Девочка-лед (СИ) - Джолос Анна
Шрифт:
Интервал:
Закладка:
— Что?
— Больно? — зло прищуривается. — А знаешь, как больно тогда было мне?
Я не могу сдержать слезы. Прекрасно понимаю, о чем он говорит, и почему так ведет себя — тоже. Имеет право…
— На меня смотри, когда я с тобой разговариваю, — желание командовать — абсолютно его черта. — Где ты была все эти семь лет?
Поворачиваю голову.

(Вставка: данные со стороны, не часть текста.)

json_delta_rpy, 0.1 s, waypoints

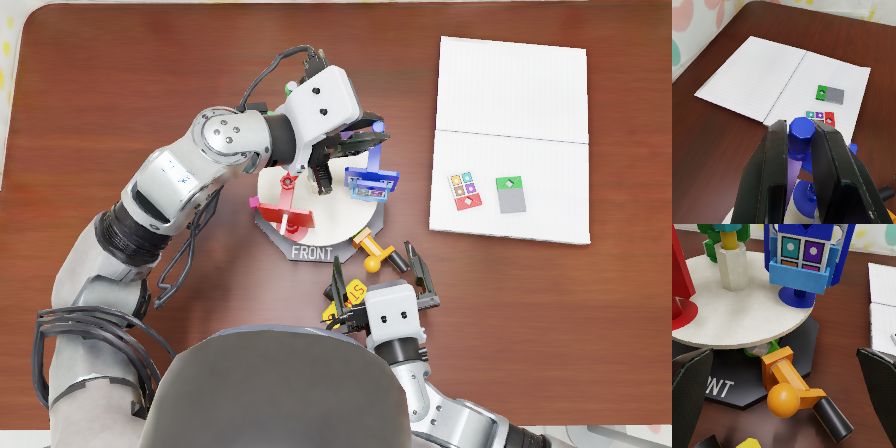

Прожигает меня взглядом до пепла. Ненавидит? Презирает?
— В Саратове, — шепчу тихо. — Экзамены сдала. Училась, работала.
— Кольцо где?
— Какое кольцо? — спрашиваю растерянно, не совсем понимая о чем идет речь.
— Фролова, который на тебя его нацепил! — выплевывает ядовито. — Замужем, а твои шашни с Ливановым вся больница обсуждает!
В его глазах такое пренебрежение, что становится не по себе.
— Фролова — моя фамилия согласно новым документам, — признаюсь, опустив голову. — Иначе ты бы нашел меня…
— Дура, — только и произносит он.
Мы молчим, а ведь так хочется сейчас кричать в голос!
— Сама скажешь, кто помог?
— Неважно.
— Неважно? — его рев разносится на всю палату. — Я ради тебя на все был готов! Зачем… зачем ты это сделала!?
— Рома, пожалуйста, не надо, — глотаю слезы, не могу дышать. Кожа огнем горит в том месте, где ее касаются его пальцы.
— Говорила, что любишь. Там, на озере. В глаза мне смотрела. Ты помнишь все, что там было, м?
— Ром…
Я вспоминаю земляничное поле, купание в реке и то, что было после. Помню. Все помню. Разве могу я это забыть?
— Если бы ты действительно меня любила, не уехала бы вот так.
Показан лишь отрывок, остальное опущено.